Either the rumored specs were off by a factor of two or else the presentation was extremely misleading to try to make it sound like the cards are twice as fast as they are. There isn't really any in-between here. Either the factor of two is there or it isn't, and either way is rather shocking.
I should explain. GPUs have a lot of different pieces, and there isn't just one number that you can point to and say, this is how fast the card theoretically should be across the board. There are a lot of things that you can compute from the paper specs, though. Arguably the most important is the card's computational power, the theoretical TFLOPS, or trillions of floating-point operations per second. It tends to be pretty strongly correlated with memory bandwidth, among other things, as if you took a balanced card and gave it four times as much memory bandwidth but no additional compute, you wouldn't make it much faster in most games, as the memory controllers would mostly be sitting there idle on such an unbalanced card. Similarly, if you gave it four times as much compute but no more memory bandwidth, the shaders would mostly sit there idle waiting on memory.

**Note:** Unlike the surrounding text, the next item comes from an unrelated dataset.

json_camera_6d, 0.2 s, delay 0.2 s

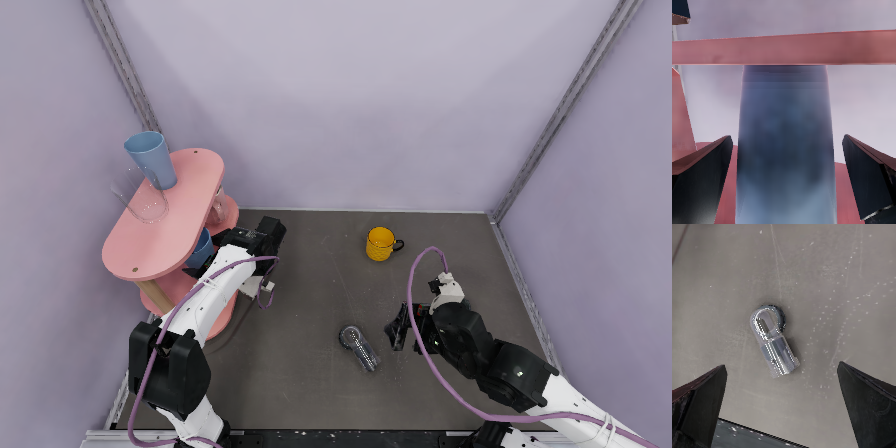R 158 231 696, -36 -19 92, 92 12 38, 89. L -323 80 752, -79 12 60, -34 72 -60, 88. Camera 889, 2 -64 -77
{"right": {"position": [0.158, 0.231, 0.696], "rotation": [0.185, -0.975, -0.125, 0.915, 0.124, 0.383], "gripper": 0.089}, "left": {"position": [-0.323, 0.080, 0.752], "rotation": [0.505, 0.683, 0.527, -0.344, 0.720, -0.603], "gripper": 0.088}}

The leaked specs on the GeForce RTX 3090 from the box art of a new Gainward card is 5248 shaders and a 1.725 GHz boost clock. You can compute the theoretical TFLOPS from that as (number of shaders) * (clock speed) * 2, or 5248 * 1.725 * 2 * 10^(-9) ~ 18.1. So here's Nvidia's slide from their presentation:https://images.anandtech.com/doci/16060/20200901173540.jpg
36 "shader-TFLOPS". That's double what you'd get from the computations. Card specs do sometimes change late. They don't change at the last minute by a factor of two. Rumors from random people making things up sometimes are off by a factor of two (remember the rumors that the mid-range GF104 was going to be a lot faster than the high-end GF100?), but it doesn't seem plausible that that is the case here.

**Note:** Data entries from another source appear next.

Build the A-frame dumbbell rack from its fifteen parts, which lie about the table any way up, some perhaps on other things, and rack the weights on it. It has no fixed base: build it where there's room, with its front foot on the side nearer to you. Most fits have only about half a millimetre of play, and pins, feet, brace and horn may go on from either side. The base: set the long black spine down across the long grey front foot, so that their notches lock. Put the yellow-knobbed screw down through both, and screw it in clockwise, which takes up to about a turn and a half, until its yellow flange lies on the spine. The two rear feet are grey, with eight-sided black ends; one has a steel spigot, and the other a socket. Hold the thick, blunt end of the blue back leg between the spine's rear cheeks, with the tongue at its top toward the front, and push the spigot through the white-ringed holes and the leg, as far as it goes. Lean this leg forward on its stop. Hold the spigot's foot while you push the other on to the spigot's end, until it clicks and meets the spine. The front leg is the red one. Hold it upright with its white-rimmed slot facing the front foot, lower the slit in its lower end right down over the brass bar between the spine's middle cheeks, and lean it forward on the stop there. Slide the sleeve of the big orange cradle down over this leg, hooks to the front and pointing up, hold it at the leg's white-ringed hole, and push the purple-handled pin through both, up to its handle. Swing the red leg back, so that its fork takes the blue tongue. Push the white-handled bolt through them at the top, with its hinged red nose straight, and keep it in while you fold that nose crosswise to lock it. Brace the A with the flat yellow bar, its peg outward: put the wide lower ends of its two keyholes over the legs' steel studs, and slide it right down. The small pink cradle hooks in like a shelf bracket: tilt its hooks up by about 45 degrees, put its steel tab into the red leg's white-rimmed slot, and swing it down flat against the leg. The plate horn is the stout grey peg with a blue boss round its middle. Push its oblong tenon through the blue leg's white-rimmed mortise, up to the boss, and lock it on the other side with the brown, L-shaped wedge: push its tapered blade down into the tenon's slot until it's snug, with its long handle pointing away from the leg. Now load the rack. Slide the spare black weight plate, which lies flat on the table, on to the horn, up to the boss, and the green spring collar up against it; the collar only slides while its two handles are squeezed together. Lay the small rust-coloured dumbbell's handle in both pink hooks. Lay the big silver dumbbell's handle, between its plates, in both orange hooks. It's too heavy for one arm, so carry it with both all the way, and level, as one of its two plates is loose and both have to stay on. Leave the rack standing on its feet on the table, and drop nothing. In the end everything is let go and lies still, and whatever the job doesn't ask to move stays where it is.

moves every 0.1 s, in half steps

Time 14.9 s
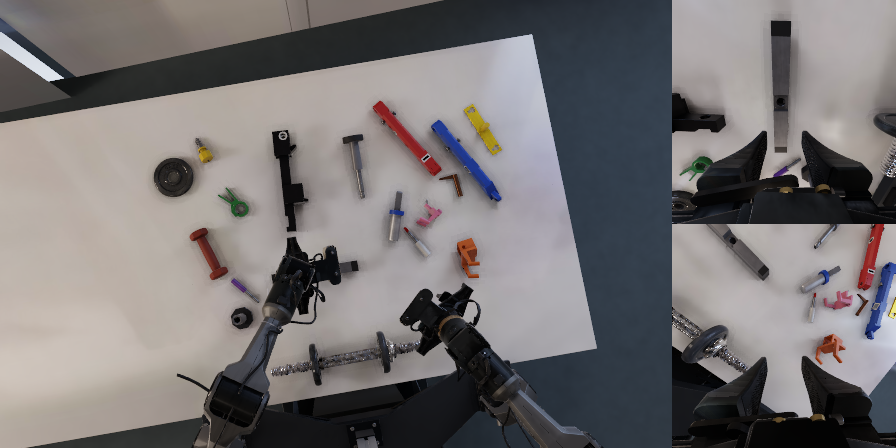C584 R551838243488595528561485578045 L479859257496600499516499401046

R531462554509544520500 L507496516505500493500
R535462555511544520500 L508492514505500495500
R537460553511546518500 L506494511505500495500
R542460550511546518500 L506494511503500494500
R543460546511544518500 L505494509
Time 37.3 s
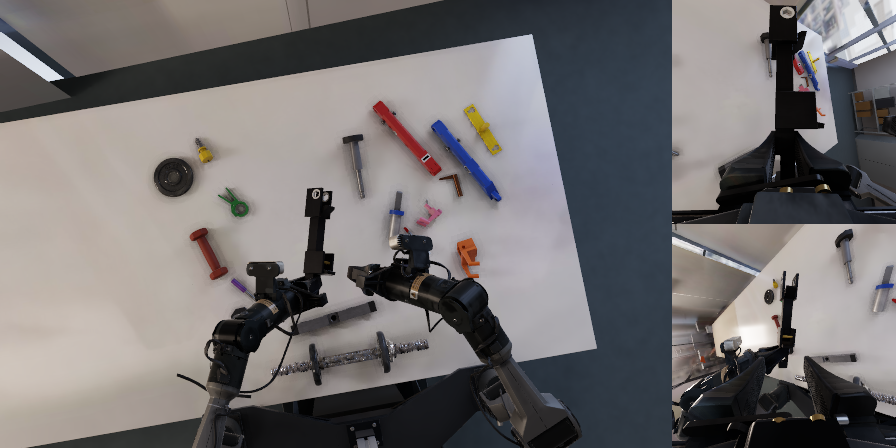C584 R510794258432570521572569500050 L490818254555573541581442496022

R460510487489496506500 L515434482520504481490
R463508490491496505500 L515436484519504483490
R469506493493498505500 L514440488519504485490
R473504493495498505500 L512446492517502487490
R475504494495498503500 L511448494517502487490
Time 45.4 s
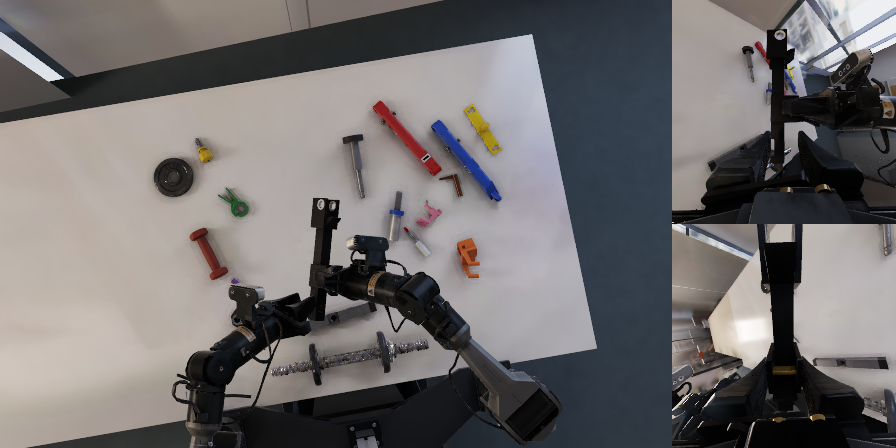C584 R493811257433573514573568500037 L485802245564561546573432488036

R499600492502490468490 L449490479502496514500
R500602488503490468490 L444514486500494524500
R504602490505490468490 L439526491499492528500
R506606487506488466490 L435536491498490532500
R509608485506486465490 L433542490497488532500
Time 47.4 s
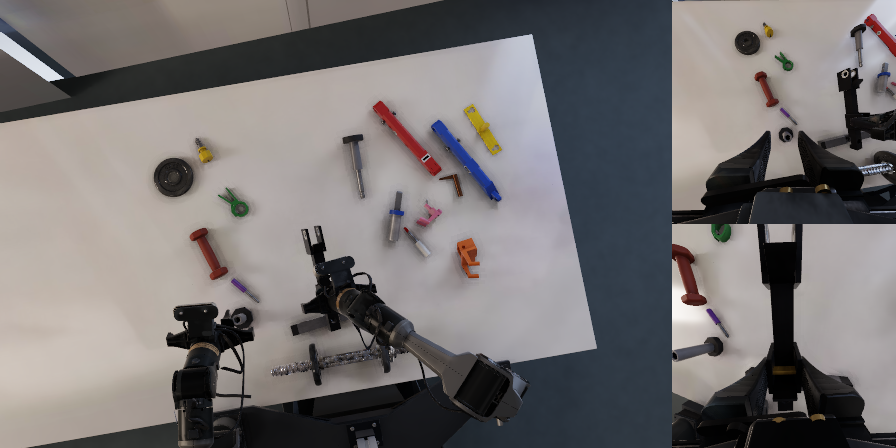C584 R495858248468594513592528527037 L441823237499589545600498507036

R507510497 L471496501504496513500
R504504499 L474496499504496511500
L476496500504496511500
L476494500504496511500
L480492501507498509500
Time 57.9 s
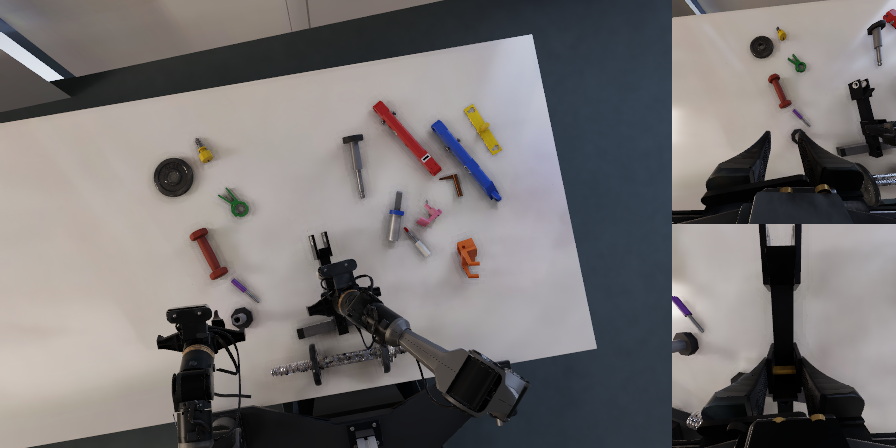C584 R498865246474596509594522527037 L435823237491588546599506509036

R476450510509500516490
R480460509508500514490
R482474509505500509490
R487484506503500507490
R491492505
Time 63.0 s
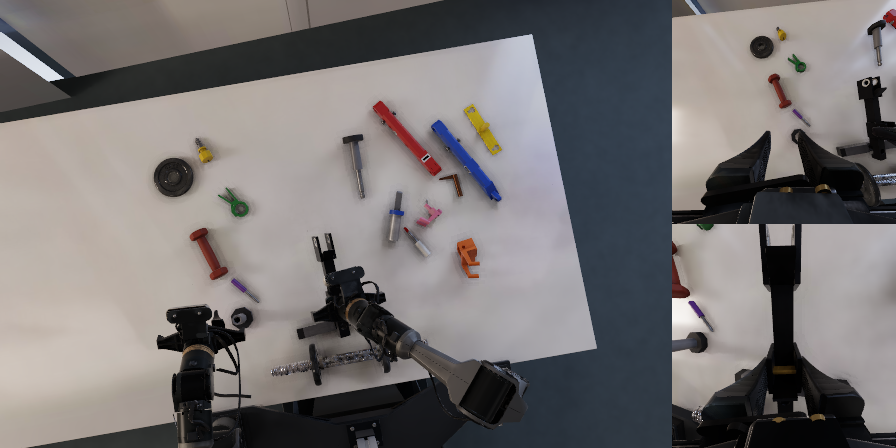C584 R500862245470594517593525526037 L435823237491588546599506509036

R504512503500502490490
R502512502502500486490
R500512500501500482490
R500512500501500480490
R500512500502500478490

So where did that factor of two come from? These aren't the only Ampere cards. Nvidia has already announced more specs for their A100 compute card of the same architecture. It has 6912 shaders at about 1.41 GHz, for 19.5 TFLOPS. I don't see where Nvidia explicitly states the shader count, but the TFLOPS number is here:https://www.nvidia.com/en-us/data-center/a100/
It seems implausible that the rumored shader count is off by a factor of two, as that would mean that Nvidia packed in massively more shaders into a GeForce card than they did their A100 compute card that is the largest GPU ever built. Maybe I could believe that if the GeForce card chopped out a ton of compute stuff, but their presentation explicitly said that it includes the full tensor cores. The RTX 3080 is listed as 28 billion transistors, or only a little over half of what the A100 uses.

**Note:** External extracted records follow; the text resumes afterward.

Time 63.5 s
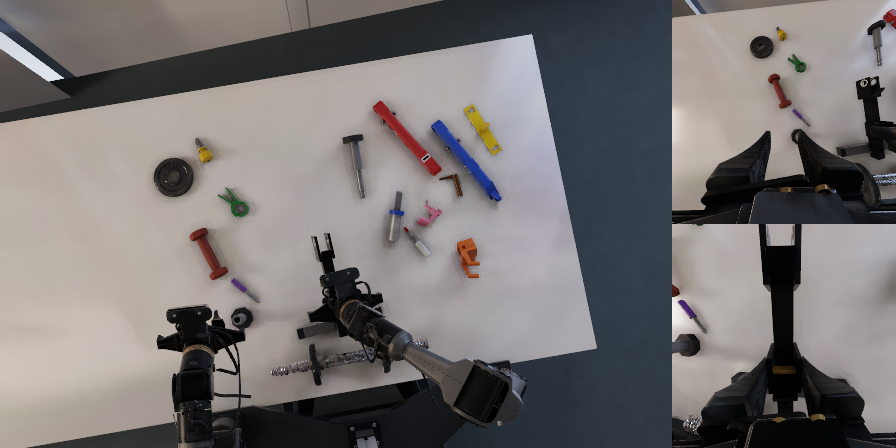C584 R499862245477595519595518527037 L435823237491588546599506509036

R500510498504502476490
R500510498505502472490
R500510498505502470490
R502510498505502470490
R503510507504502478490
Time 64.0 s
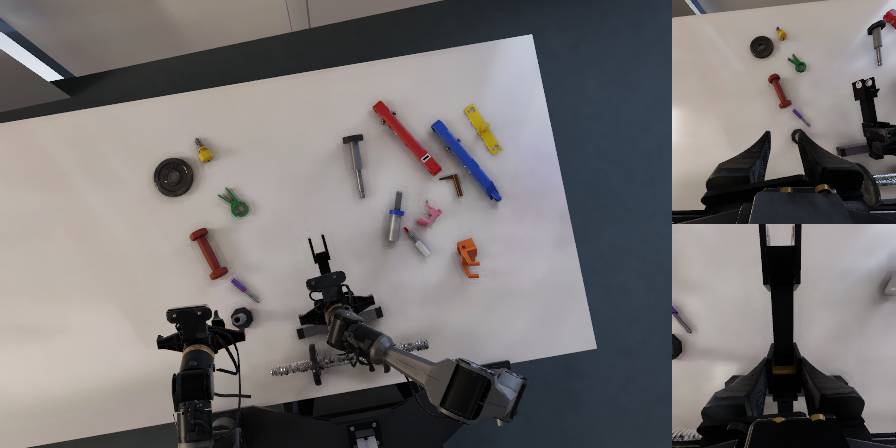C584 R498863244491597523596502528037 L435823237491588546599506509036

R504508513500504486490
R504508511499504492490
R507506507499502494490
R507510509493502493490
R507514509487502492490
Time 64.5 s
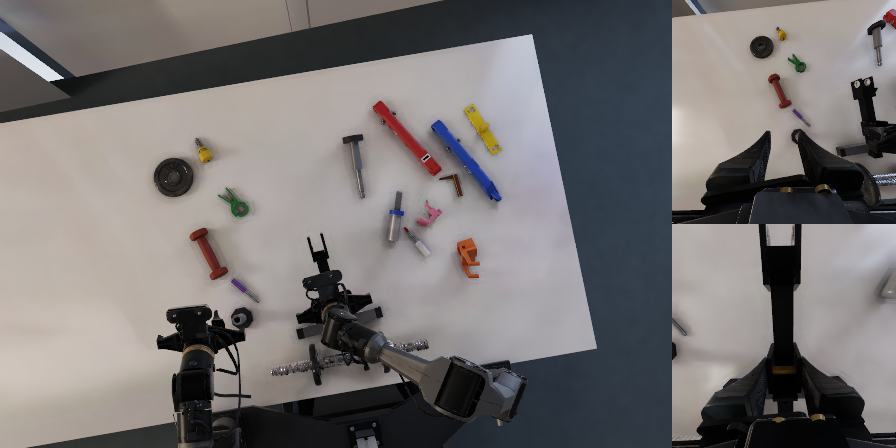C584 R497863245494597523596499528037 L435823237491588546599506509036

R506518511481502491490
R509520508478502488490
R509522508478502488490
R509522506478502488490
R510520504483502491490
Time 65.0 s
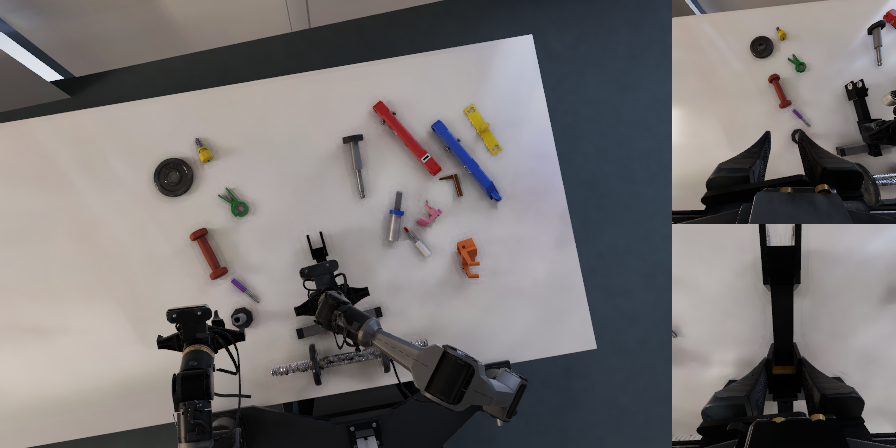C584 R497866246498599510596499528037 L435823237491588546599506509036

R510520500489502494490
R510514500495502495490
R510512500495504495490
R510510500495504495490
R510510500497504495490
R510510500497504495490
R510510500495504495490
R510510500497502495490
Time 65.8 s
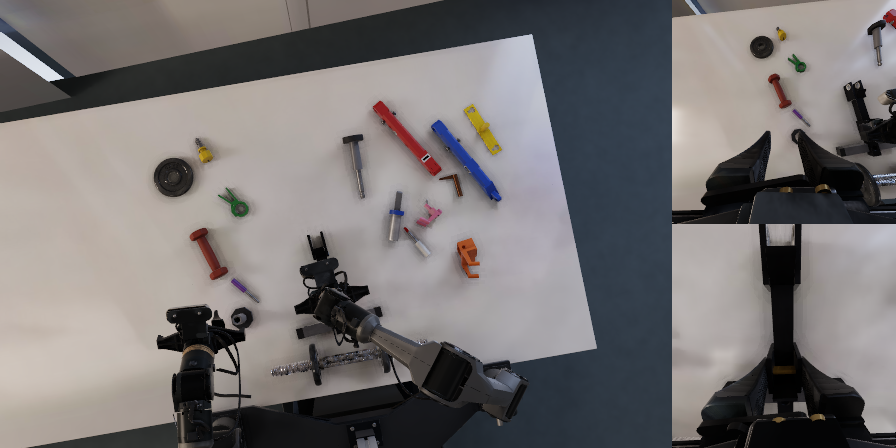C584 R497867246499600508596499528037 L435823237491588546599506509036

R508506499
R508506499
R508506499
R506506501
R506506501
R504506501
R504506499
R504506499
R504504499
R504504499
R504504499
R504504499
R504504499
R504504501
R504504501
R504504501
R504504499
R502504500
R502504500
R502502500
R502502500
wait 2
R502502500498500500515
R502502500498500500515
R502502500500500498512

It also seems implausible that the clock speed is off by a factor of two. GPUs tend to clock a little under 2 GHz these days for reasons of physics, and if they suddenly tried to clock a huge GPU at 3.5 GHz, that's not going to end well.
Most likely, the factor of two is that instead of a * 2 in the computations, they did a * 4 instead. But why?
At this point, it's very reasonable to ask, why should there be a * 2 at all? The answer to that is that all shaders can do one fma per clock, where fma(a, b, c) = a * b + c, all as 32-bit floats. An add is one operation and a multiply is another, so being able to do both at once per clock counts as two. Yeah, that's fishy, but all modern GPU vendors do it, so it at least gives you comparable numbers.
Did Nvidia add some other operation that they think should count as four? The most obvious candidate would be packed half math. That is, rather than putting a 32-bit float in a 32-bit register, you pack two 16-bit halfs in, with a 16-bit number in the high 16 bits and a completely independent 16-bit number in the low 16 bits. Then you have an operation that can do an fma on the high 16 bits and another fma on the low 16 bits at the same time. So that counts as four. But it's not four 32-bit operations. It's four 16-bit operations. This is why GPUs will commonly site one number of TFLOPS at 32-bit precision, and another number at 16-bit. See here, for example:https://www.amd.com/en/products/professional-graphics/instinct-mi50
6.6 TFLOPS double precision
13.3 TFLOPS single precision
26.6 TFLOPS half precision
53 TOPS int8 precision
It takes two 32-bit registers for a 64-bit number. But that 32-bit register can have a full 32-bit float, two 16-bit halfs, or four 8-bit integers. It's no coincidence that halving the data size doubles the throughput, at least if the card has the logic for it, as AMD's Vega 20 does.
But if some other operation is the culprit, why didn't they count it in their A100? Furthermore, the ratio of various operations is dictated by the architecture. If you add twice as many compute units, you get double the throughput of everything. Increase the clock speed by 10% and you get 10% more throughput of everything. The A100 cites peak 312 TFLOPS half precision from tensor cores (= 19.5 TFLOPS single precision * 16), with the 16 having a factor of 2 because of half precision times a factor of 8 because the tensor cores use 8x8 matrices.